Ces conséquences seront d’autant plus graves que les milieux sont pauvres ou que les conditions hivernales sont rigoureuses.
D’après l’étude, il apparaît que le dérangement occasionné par des promeneurs hors chemin causent un stress nettement plus important que celui occasionné par des promeneurs sur chemin.
De même, les animaux s’éloignent des chemins durant la journée pour éviter le contact avec les humains.
L’éloignement par rapport aux chemins forestiers que l’on constate démontre de la prudence dont font preuve les animaux pendant la journée pour éviter tout risque de contact.
Il est donc important de rester sur les chemins et surtout, discrets.
Les activités de chasse restent néanmoins les plus traumatisantes avec des fuites vers des zones où la chasse n’est pas pratiquée (zone de quiétude) et un impact sur les congénères de toute la harde.
Voici l’exemple de la biche Fifine en Belgique en forêt de St-Michel – Freyr :
Le 9 octobre 2003, le tir du faon de la biche « Fifine » provoque un déplacement presque instantané de celle-ci à 6 km de distance. Au sein de sa zone refuge, sur le plateau de St Hubert, elle reste ancrée dans quelques hectares de fourrés d’épicéas jusqu’au 21 octobre, date à laquelle elle est prise dans une traque silencieuse. Même cet événement dans laquelle elle est très impliquée – puisque aperçue par plusieurs chasseurs en cours de traque – ne lui fera pas quitter sa zone refuge. Le premier retour dans le secteur où son faon a été prélevé se passe le 1/11 : une seule nuit. Son retour définitif a lieu le 25/11 après une nouvelle battue dans sa zone refuge.
De même, certains animaux sont devenus nocturnes pour ne pas croiser le chemin des humains.
C’est ce que révèle cette autre étude publiée dans la revue Science, basée sur 76 études précédentes menées sur tous les continents et sur 62 espèces de mammifères (tigres, cerfs, renards, sangliers, coyotes, etc.)
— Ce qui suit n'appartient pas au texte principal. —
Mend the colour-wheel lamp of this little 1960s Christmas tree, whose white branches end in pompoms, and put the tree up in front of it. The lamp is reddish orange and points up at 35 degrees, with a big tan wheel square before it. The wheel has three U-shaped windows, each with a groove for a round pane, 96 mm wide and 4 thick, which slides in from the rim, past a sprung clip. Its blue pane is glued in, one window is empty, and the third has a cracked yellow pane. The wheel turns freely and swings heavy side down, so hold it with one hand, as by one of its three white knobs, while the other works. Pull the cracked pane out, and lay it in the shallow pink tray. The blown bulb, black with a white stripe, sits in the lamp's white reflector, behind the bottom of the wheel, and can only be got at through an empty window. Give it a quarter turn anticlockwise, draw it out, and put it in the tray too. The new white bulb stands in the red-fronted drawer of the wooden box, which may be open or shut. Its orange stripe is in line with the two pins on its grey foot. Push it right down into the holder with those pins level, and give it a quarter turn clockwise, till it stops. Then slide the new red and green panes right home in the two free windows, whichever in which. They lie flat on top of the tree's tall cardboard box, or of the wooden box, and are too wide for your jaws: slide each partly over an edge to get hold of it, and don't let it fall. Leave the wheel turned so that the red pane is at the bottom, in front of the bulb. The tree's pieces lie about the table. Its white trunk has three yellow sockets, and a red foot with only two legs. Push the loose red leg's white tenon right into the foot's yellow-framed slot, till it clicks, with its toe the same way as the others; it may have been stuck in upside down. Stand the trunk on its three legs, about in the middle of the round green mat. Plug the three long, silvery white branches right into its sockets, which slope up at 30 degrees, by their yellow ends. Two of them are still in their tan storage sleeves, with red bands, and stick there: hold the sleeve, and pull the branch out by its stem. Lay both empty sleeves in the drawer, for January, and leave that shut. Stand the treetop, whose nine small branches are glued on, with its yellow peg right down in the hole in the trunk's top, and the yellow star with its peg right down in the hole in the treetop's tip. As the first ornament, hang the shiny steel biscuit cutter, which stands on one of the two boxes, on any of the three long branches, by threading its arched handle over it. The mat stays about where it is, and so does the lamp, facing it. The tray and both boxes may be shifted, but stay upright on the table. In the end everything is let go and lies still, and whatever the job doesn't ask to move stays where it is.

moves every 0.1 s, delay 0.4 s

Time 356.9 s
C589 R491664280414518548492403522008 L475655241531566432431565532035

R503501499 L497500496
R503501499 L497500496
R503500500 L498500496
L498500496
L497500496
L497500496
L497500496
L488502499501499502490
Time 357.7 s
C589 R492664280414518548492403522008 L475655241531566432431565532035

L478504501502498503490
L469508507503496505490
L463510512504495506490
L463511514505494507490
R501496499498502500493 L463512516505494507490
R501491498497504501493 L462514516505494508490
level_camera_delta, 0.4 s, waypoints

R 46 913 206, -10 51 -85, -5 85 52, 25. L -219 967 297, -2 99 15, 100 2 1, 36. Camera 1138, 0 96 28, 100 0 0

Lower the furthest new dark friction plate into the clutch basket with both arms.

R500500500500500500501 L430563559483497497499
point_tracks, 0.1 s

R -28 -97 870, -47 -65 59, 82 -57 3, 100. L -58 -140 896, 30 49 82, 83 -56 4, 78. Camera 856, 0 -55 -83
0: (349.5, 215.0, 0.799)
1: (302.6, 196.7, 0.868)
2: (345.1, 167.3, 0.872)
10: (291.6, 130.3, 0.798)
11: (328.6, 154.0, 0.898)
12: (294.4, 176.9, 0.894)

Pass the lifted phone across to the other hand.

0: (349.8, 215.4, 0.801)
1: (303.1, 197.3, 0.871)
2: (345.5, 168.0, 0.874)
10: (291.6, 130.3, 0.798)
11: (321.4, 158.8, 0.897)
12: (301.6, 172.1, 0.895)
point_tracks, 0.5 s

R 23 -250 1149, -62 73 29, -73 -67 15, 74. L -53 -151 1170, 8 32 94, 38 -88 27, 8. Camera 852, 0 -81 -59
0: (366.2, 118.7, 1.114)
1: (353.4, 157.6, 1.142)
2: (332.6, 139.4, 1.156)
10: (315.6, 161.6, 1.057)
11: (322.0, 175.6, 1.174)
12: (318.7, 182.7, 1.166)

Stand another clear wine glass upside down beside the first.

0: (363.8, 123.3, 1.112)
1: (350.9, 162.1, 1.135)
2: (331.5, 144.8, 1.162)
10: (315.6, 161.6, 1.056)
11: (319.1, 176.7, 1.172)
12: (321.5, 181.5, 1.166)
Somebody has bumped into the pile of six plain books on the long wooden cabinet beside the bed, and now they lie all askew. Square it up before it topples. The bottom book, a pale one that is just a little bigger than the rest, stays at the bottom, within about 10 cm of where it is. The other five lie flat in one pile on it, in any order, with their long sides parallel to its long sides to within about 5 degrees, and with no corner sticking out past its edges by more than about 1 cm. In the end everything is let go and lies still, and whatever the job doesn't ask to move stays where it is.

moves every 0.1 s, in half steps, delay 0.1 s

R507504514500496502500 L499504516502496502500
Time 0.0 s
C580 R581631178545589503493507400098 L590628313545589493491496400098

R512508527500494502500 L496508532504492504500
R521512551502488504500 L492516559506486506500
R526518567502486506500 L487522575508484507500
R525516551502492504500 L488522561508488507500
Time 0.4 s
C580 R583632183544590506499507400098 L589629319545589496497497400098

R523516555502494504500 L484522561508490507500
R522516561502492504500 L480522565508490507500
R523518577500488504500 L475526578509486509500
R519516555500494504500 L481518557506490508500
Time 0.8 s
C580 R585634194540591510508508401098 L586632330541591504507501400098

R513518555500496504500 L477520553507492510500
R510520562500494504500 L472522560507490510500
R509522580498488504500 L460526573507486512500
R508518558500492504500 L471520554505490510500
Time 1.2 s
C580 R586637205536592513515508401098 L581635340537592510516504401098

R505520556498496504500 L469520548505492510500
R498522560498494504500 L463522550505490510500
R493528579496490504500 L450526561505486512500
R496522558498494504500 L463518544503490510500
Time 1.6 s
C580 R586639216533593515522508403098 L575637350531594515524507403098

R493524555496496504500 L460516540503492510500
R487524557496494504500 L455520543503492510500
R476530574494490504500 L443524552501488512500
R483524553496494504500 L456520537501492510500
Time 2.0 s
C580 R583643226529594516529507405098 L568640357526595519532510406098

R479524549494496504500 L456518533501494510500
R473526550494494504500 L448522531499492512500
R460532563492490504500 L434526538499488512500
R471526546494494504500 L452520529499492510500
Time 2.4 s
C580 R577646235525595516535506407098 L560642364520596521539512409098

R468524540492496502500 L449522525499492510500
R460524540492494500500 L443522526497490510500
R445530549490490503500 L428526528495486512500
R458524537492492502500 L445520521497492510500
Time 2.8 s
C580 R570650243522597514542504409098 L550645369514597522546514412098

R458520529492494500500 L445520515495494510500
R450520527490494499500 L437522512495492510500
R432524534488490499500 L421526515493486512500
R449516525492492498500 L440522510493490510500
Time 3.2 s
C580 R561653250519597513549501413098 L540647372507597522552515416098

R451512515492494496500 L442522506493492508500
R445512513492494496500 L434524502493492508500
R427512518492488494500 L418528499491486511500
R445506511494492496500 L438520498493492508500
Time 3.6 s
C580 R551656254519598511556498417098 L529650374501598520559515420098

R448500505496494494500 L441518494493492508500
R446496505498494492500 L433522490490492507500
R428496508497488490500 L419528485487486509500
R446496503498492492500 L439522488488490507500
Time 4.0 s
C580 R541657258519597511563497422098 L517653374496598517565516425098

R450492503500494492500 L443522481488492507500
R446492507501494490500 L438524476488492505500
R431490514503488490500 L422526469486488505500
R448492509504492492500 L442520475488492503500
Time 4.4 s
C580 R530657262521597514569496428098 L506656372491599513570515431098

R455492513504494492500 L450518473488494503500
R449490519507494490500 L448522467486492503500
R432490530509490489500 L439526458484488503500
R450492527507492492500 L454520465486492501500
Les résultats sont identiques quel que soit le continent, l’habitat ou l’espèce : lorsqu’ils ne peuvent éviter la présence humaine, les animaux choisissent de ne sortir que quand les Hommes dorment !
Par exemple, un animal qui partage ses activités de manière égale entre le jour et la nuit va augmenter sa proportion d’activités nocturnes à 68% de son activité totale à proximité de perturbations anthropiques.
Si certains animaux arrivent à s’adapter à cette nouvelle vie nocturne, d’autres sont incapables de s’adapter si rapidement à notre mode de vie : chasse, agriculture, expansion routière, loisir… Nous voulons nier les millions d’années d’adaptation nécessaires aux activités animales pour les activer à vivre de nuit et s’imaginer que tout va fonctionner parfaitement, avec une nature prospère et des animaux épanouis.